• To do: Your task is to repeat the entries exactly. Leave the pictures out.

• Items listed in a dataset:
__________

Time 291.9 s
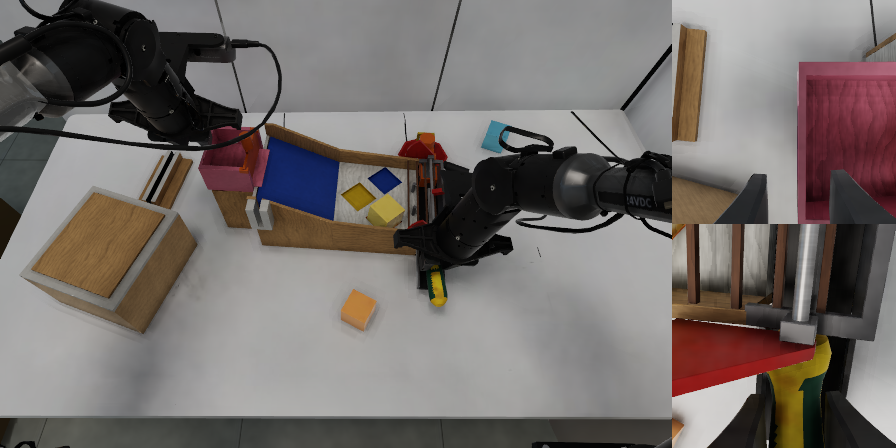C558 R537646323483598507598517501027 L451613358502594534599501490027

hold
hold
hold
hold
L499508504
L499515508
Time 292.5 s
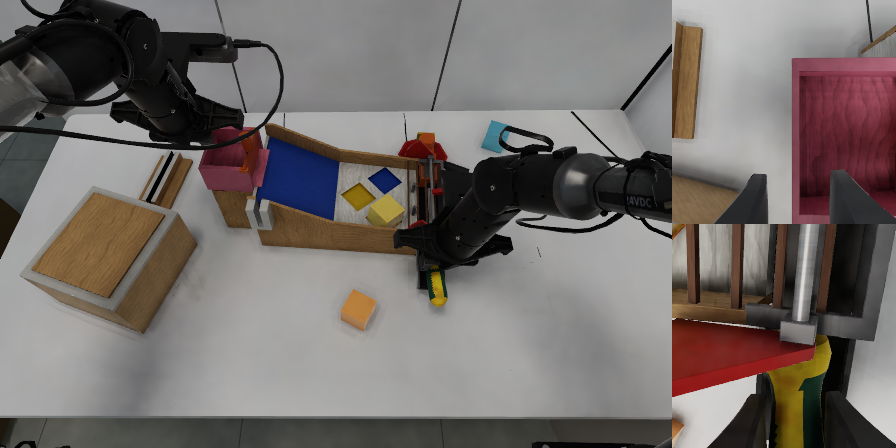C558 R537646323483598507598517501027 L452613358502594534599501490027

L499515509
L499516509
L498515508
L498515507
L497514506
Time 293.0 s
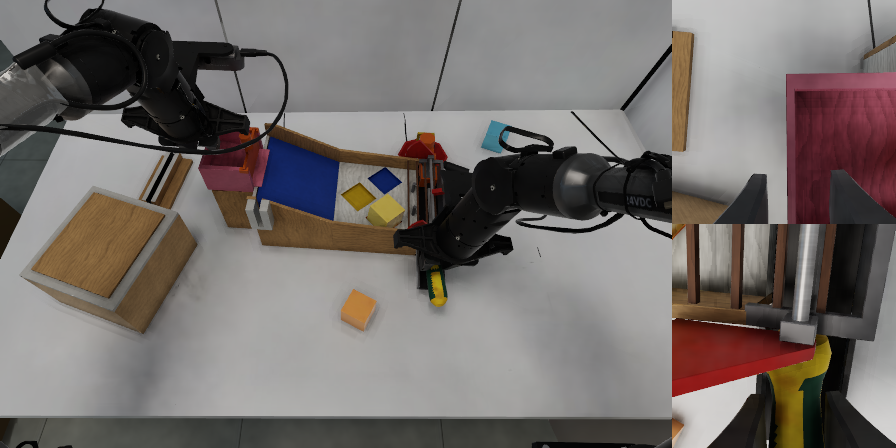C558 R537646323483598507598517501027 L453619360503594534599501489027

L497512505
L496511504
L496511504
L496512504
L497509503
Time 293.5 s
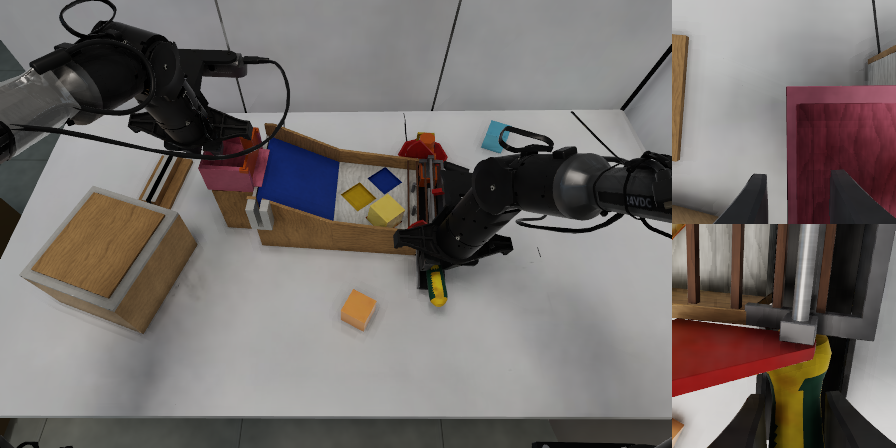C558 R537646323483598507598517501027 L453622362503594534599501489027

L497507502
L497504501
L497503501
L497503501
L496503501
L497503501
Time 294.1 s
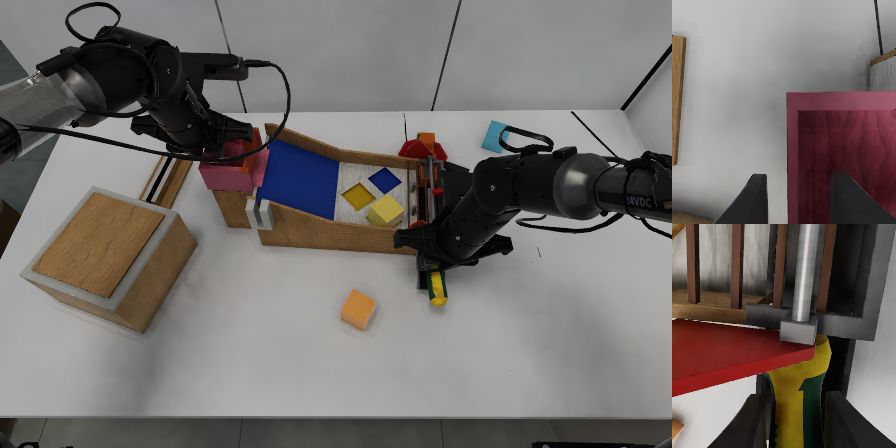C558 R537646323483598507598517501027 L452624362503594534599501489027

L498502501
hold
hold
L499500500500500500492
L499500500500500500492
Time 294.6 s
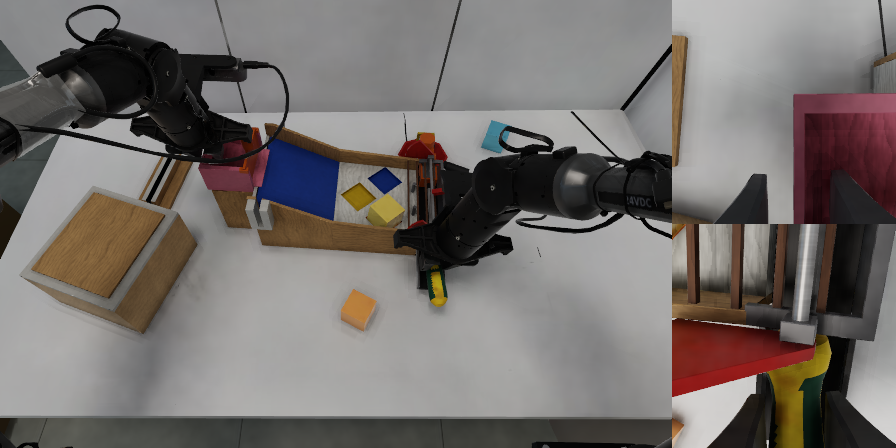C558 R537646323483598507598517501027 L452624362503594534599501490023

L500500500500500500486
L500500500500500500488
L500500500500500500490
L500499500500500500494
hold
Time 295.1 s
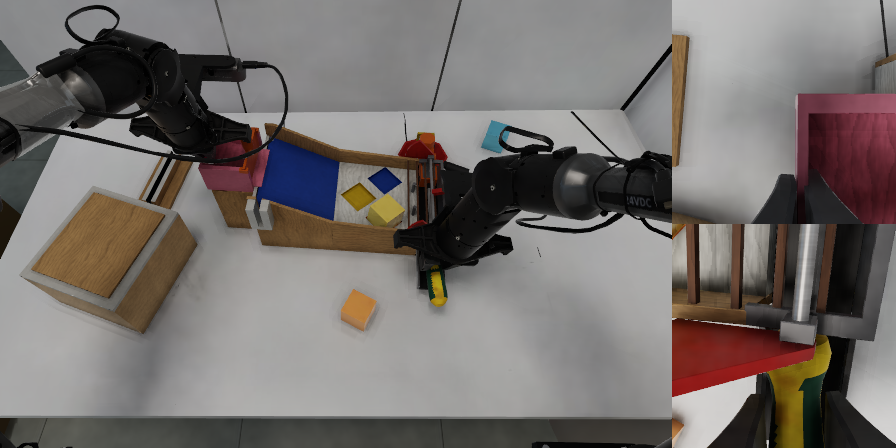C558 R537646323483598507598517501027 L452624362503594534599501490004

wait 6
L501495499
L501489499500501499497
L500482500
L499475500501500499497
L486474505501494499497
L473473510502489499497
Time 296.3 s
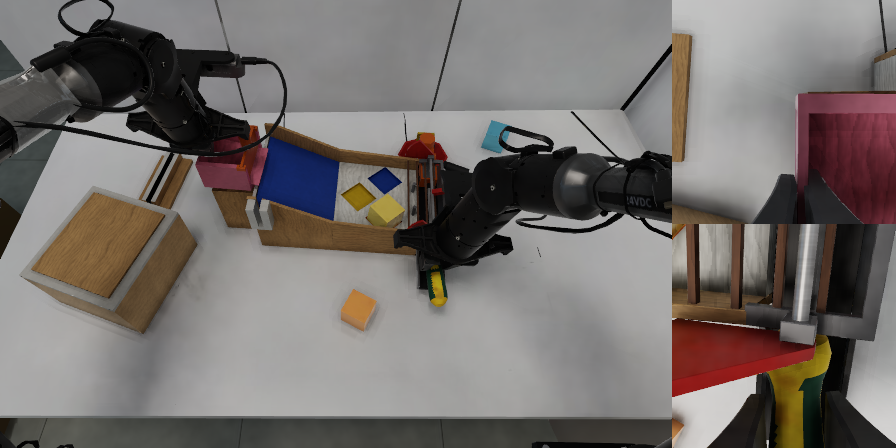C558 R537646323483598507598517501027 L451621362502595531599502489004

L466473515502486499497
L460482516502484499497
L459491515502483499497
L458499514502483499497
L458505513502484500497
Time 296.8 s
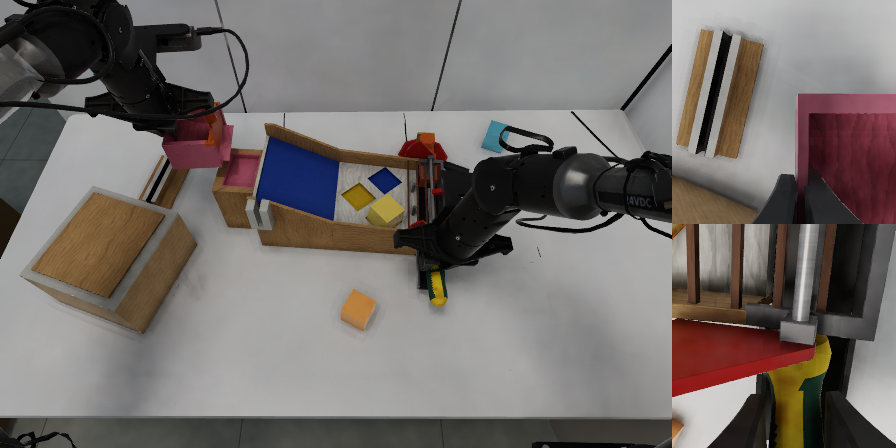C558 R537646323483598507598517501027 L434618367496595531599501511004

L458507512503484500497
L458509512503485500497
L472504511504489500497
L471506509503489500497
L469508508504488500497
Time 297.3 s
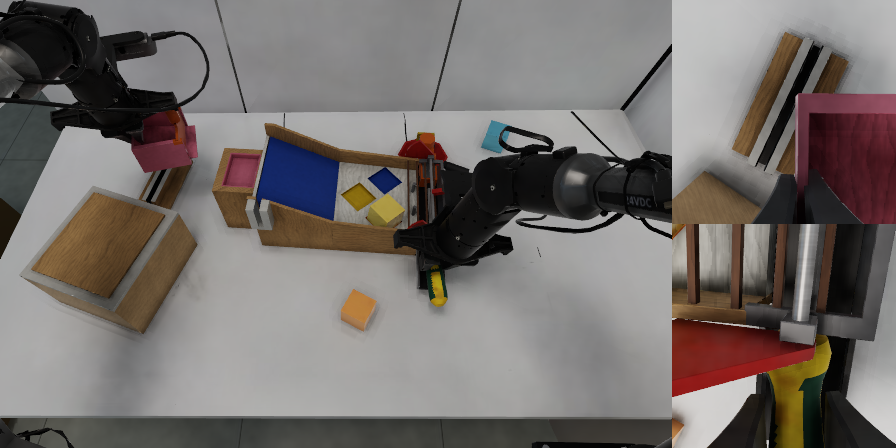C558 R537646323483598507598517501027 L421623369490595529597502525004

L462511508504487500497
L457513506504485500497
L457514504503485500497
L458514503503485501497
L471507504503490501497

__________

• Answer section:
Time 291.9 s
C558 R537646323483598507598517501027 L451613358502594534599501490027

hold
hold
hold
hold
L499508504
L499515508
Time 292.5 s
C558 R537646323483598507598517501027 L452613358502594534599501490027

L499515509
L499516509
L498515508
L498515507
L497514506
Time 293.0 s
C558 R537646323483598507598517501027 L453619360503594534599501489027

L497512505
L496511504
L496511504
L496512504
L497509503
Time 293.5 s
C558 R537646323483598507598517501027 L453622362503594534599501489027

L497507502
L497504501
L497503501
L497503501
L496503501
L497503501
Time 294.1 s
C558 R537646323483598507598517501027 L452624362503594534599501489027

L498502501
hold
hold
L499500500500500500492
L499500500500500500492
Time 294.6 s
C558 R537646323483598507598517501027 L452624362503594534599501490023

L500500500500500500486
L500500500500500500488
L500500500500500500490
L500499500500500500494
hold
Time 295.1 s
C558 R537646323483598507598517501027 L452624362503594534599501490004

wait 6
L501495499
L501489499500501499497
L500482500
L499475500501500499497
L486474505501494499497
L473473510502489499497
Time 296.3 s
C558 R537646323483598507598517501027 L451621362502595531599502489004

L466473515502486499497
L460482516502484499497
L459491515502483499497
L458499514502483499497
L458505513502484500497
Time 296.8 s
C558 R537646323483598507598517501027 L434618367496595531599501511004

L458507512503484500497
L458509512503485500497
L472504511504489500497
L471506509503489500497
L469508508504488500497
Time 297.3 s
C558 R537646323483598507598517501027 L421623369490595529597502525004

L462511508504487500497
L457513506504485500497
L457514504503485500497
L458514503503485501497
L471507504503490501497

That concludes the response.